Was there an awareness at the time that anyone's going to go,
hang on, this is a different level, we need to take some time,
we need to talk to some philosophers about this, what's going on here?
There was a recognition that this was a special type of weapon. I mean,
that's the very idea motivating the Manhattan Project to actually develop this bomb was that
this would be the ultimate weapon. And that's why there was a fear about Germany being able to
develop it first. That's the quote that's used by Robert Furman. I think
I even shared that at one point about Furman was in charge of like intelligence, foreign intelligence
for the Manhattan Project. And he said Manhattan Project was driven by fear. And why was there
fear? Because there was a recognition that an atomic weapon would be an ultimate form of
weaponry, would be kind of the, as famously said by Oppenheimer himself, you know, the bringer
of death. So I do think that there was a recognition. Having said that, was there yet the
notion of kind of an ethics around it, right? And today we refer to that ethics that's been
built around it as the nuclear taboo, which is just the idea
that you just shouldn't even give consideration to the use of this type of weapon. And that
wasn't yet developed. It was recognized that this would be the ultimate weapon that would be very
powerful, but it was not yet at the point of saying, and therefore it shouldn't be used.
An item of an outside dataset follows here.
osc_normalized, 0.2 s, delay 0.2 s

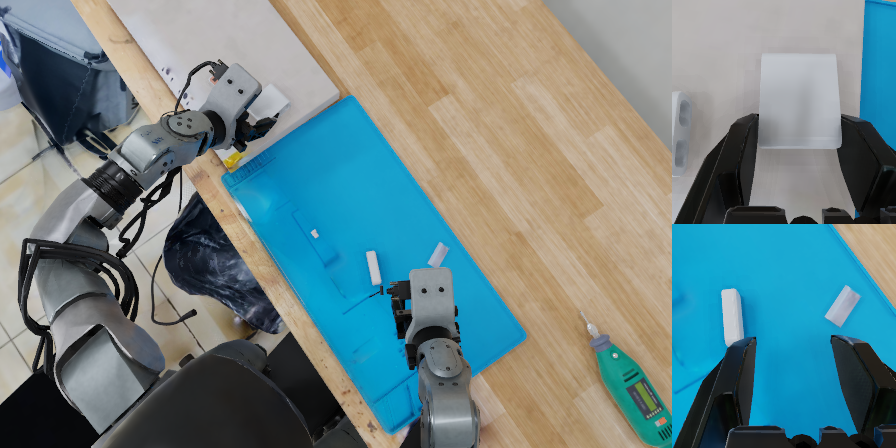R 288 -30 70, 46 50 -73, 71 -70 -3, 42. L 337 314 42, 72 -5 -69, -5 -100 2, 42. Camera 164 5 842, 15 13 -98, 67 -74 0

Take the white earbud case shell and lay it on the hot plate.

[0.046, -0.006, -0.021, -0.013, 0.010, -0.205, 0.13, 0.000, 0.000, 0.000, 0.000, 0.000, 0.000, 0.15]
Instead, it was a matter of thinking,
this is the ultimate weapon. It should be used because of the fact that it's the ultimate weapon.
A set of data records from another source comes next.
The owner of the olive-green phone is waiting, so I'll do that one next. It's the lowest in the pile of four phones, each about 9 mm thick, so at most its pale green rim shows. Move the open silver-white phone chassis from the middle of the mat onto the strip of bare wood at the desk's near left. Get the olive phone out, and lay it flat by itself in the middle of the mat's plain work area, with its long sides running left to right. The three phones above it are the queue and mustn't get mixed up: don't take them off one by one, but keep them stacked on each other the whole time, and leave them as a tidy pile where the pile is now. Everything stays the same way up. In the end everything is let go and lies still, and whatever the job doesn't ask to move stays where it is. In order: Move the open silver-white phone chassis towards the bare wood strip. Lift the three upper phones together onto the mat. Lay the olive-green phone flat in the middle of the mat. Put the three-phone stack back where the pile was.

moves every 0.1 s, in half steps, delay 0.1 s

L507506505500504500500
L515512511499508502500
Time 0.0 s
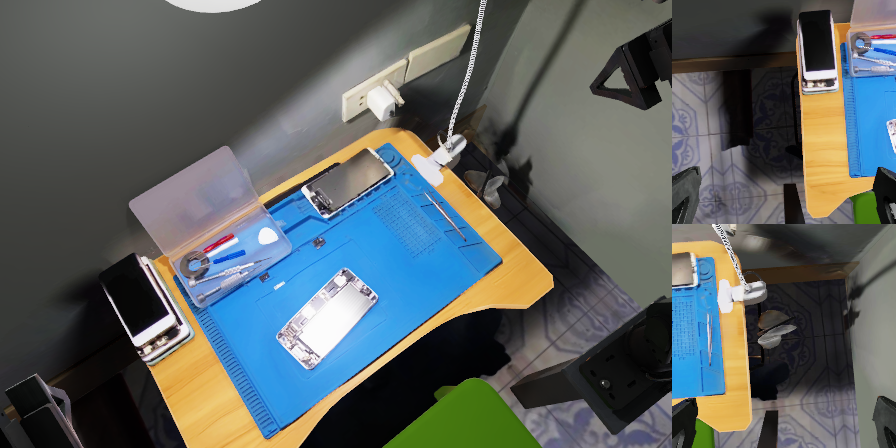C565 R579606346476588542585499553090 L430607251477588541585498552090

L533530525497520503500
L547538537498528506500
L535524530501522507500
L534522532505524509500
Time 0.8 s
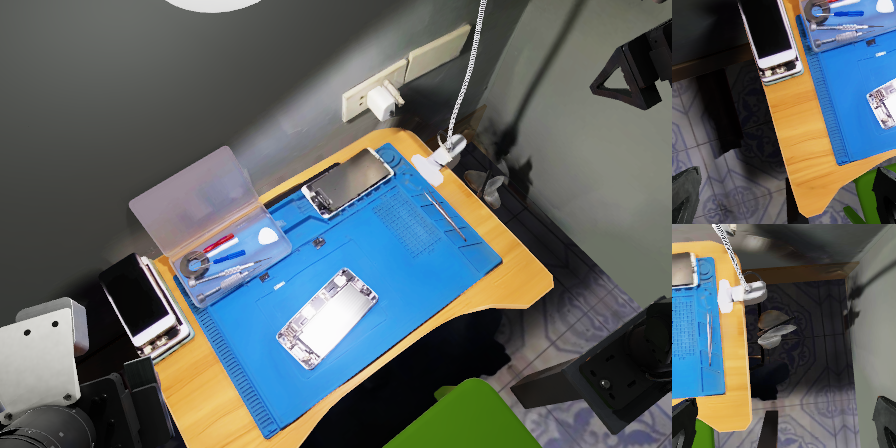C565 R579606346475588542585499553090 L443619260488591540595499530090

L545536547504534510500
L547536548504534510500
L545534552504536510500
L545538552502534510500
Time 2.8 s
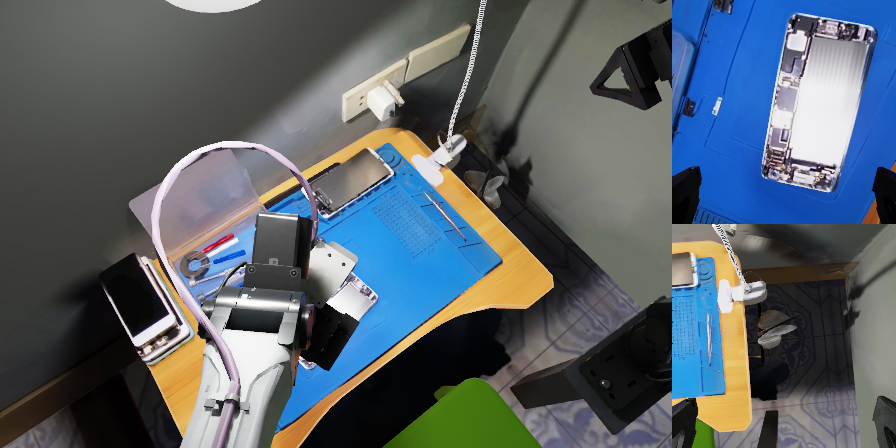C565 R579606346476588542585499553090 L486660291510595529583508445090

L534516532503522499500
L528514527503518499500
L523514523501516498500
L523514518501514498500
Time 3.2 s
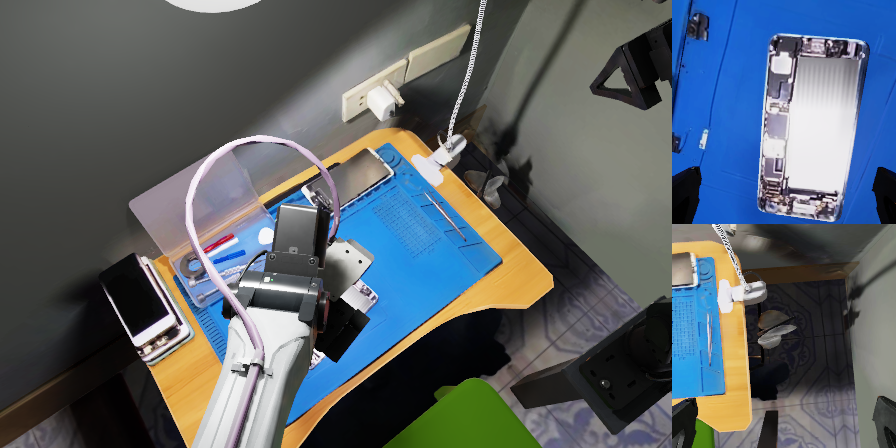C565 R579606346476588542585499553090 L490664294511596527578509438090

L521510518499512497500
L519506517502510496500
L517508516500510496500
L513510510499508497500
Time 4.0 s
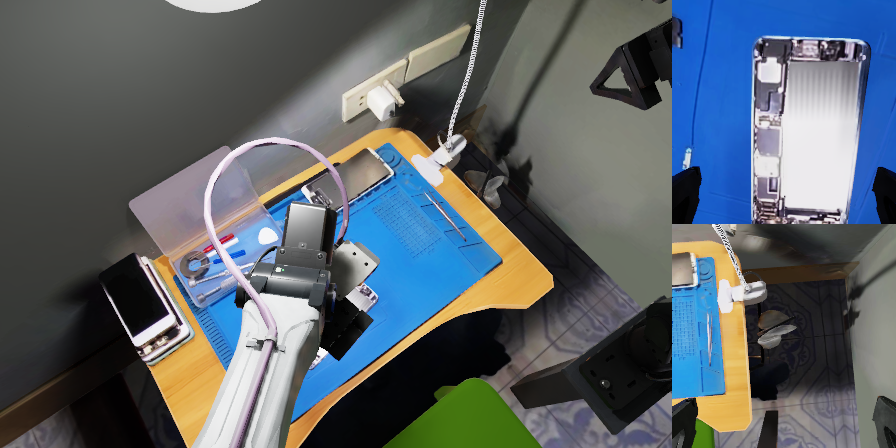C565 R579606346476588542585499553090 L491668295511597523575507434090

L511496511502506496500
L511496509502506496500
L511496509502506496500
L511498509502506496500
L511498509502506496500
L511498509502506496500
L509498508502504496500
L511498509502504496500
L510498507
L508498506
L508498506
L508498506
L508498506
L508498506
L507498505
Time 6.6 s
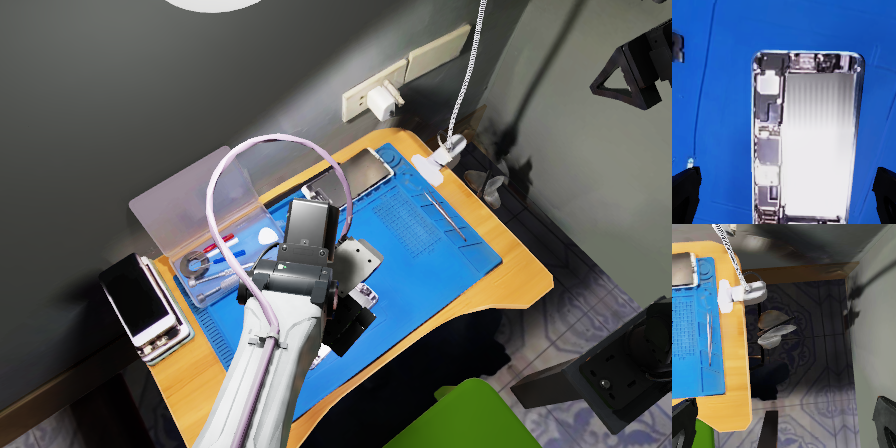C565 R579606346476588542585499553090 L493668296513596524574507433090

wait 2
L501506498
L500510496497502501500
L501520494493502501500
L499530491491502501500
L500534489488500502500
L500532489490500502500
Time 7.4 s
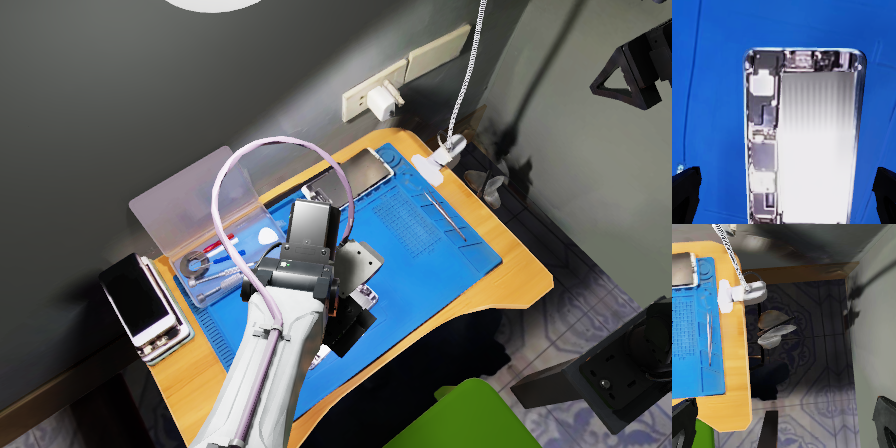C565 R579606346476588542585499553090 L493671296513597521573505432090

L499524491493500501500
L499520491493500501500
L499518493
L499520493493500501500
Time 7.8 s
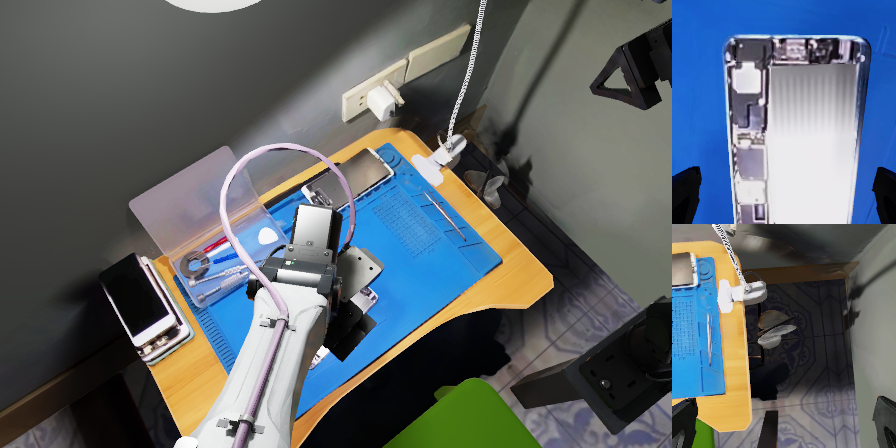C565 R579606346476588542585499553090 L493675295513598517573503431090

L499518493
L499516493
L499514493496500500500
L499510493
And it should be used in the context of the fact that we're fighting this war.
It also should be used in a political context. And what I mean by political here is in a few
levels, both an international level and a domestic level. Domestically,
if there's knowledge that the U.S. has this weapon and it's found out that the U.S. has this weapon
and instead the U.S. chooses not to use that weapon and opts instead to invade Japan,
what are the domestic political consequences of that, right? What happens when voters say,
wait, you had this ultimate weapon that could have ended the war and you instead sent my son to Japan to die, right? That would be a key
political consideration that kind of fed into this notion of, well, of course, we're going to use
whatever we have at our disposal. There was also the international element to it as well, which is
that there was a recognition that this was a powerful weapon,
and it was important for the United States to be able to demonstrate the power of this weapon.
Now, to what extent did that fully feed into the decision to use the bomb? I think it was a consideration at the time of many of the decision makers. It was one of the things that was on the
table. It was one of the ideas was that, hey, this would send a message to the Soviets, this would send a message to other countries that we have this bomb and the
destructive power of it. It wasn't the sole factor, but that's another one of the things that kind of
fed into the idea that, yes, this is the ultimate weapon, but it should be used.
Speaking of the decision, you talk about the decision making around dropping the bomb.
Truman was quite clear throughout, was he, that this was not going to be devolved to like an army level or a fleet level commander.
This was, as you say, it's a political weapon.
Any decision to drop the bomb has to come from Truman's pen itself.
Yeah, so the idea here, and this is another one that there's a lot of like discussion amongst historians that go into this,
here, and this is another one that there's a lot of like discussion amongst historians that go into this, is that there was never like a National Security Council meeting where Truman sits down
and says, okay, I'm authorizing this. You know, it wasn't the same as I think a lot of people
think about the Osama bin Laden raid. When Barack Obama back in 2011 had a meeting, he hears the
intelligence, and then he makes a decision,
we are going to launch this raid, right? And there was a lot of risk about that support.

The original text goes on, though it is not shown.